This blog post provides more detail for a short presentation I will give today at the Software Credit Workshop in London. The aim is to look at the infrastructure pieces needed for software discovery and credit, and at the workflows linking these different parts of the infrastructure.
Code repositories are the places where the actual work on software takes place, and for scientific software this often means that it happens in public with the use of an open license. Code repositories are increasingly integrated with additional services from issue trackers to continuous integration testing.
One big problem with code repositories is that they are not intended as long-term archives for code. Github and Bitbucket didn’t even exist 8 years ago, and Google Code will be shut down in January 2016.
Long-term archiving of software is best done in dedicated data repositories, the two most popular in terms of DataCite DOIs are Zenodo (close to 5000 DOIs for software) and NanoHub (about 2,000 DOIs for software). NanoHub uses the open source HubZero software that integrates a subversion code repository, whereas Zenodo has built an integration with Github, described in this guide.
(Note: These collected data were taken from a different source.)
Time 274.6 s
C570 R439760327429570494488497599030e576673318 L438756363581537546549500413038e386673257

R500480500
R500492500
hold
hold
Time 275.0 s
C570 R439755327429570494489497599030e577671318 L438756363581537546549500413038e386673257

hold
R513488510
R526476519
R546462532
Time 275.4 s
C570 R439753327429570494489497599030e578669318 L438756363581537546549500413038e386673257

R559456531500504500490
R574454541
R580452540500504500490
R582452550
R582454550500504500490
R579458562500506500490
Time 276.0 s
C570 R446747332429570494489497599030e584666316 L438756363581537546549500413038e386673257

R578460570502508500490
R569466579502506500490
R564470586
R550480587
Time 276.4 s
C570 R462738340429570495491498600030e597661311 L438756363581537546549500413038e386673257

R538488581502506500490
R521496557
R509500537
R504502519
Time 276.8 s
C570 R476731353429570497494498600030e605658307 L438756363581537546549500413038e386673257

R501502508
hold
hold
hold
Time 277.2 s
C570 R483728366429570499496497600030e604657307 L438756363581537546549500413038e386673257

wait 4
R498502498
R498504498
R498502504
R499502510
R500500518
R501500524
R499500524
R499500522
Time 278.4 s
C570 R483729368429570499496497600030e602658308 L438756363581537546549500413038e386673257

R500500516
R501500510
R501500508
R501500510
Providing a long-term archive for code is needed to properly cite software, similarly to what we expect for research data and scholarly articles. We of course don’t have to use DOIs for this, but DOIs make citation easier by requiring basic citation metadata, are supported by reference managers, and we can provide formatted citations via DOI content negotiation, e.g. in DataCite Labs Search:
The Github/Zenodo integration assigns a DOI to a particular Github release of a software repo. This is perfect for a citation, which should be specific for the software version used in a particular research project. In addition, users of software and software authors want to know who is citing or otherwise re-using all versions of the software. In order for this to work we need to think beyond a specific release and link that release to other releases and to the Github repository itself. The repository has no DOI attached to it in the current workflow, so this has to be done in a service separate from the DataCite Metadata Store.
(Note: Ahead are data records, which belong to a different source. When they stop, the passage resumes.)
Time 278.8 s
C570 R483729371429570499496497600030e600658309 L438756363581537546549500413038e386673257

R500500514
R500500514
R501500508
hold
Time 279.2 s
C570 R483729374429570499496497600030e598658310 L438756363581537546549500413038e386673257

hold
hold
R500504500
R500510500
We can expand the DataCite Data-Level Metrics service or Claim Store described in an earlier post to properly handle Github repositories, and the first implementation is available now in DataCite Labs. Continuing with the earlier example of the Python librosa library, the DataCite Claim store tracks links between release, repository and repository owner:
These links are made available in DataCite Labs Search (link), so that users can go directly to either the specific release or the code repository landing page instead of the archived version on Zenodo:
We can use the claim store to not only store those links, but also to track metrics around the software package over time, e.g. the number of Github stars and forks (349 and 68 for a combined 417 in this case):
We will be building out this service in the coming months with the goal of tracking all software packages with DOIs linked to a Github release. Future iterations may also show the number of Github stars and forks directly in the search results. And because the Claim Store provides an open API, this information can also be integrated in other places, most obviously Zenodo.
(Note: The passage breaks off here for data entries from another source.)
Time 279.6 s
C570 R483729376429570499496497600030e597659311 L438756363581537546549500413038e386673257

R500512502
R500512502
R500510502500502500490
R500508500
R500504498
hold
Language and Domain Repository
Language-specific repositories hold all software packages from a particular language, e.g. pypi for Python or CRAN for R, with a search interface for discovery and a specific format that allows for automatic installation. Although not all scientific software is submitted to these repositories, they are usually the place that software developers go to first for discovery and installation, using a package manager working with these repositories.
Domain-specific repositories such as the Astrophysics Source Code Library (ASCL) or Bioconductor serve important roles for discovery and community building. Both their strength and limitation is their domain-specific nature. They complement the source code repositories mentioned above. One important function of domain-specific repositories is to act as a filter for scientific software. Other approaches to identify software as scientific include:
- software that has a DOI (Zenodo, above)
- software using specific tags (Depsy, see below)
- software cited in the scholarly literature (ScienceToolbox)
Metrics Data Provider
Language-specific repositories provide the detailed information that is needed to more extensively track reuse of a software package. Depsy is a new software metrics data provider by the Impactstory Team that will launch later this month, and will provide detailed information about reuse, including citations in the scholarly literature. Again using librosa as an example, Depsy provides the following information:
Of particular interest is how Depsy tracks reuse, as the service follows all the dependencies and dependencies of dependencies of a software package, described as transitive credit by Dan Katz [-@https://doi.org/10.5334/jors.be]. Depsy is currently tracking software packages in pypi and CRAN, and an open API is available. Once Depsy has launched, it would of course be of great interest to integrate data from the service into the DataCite Claim Store, and Depsy is providing an open API for this.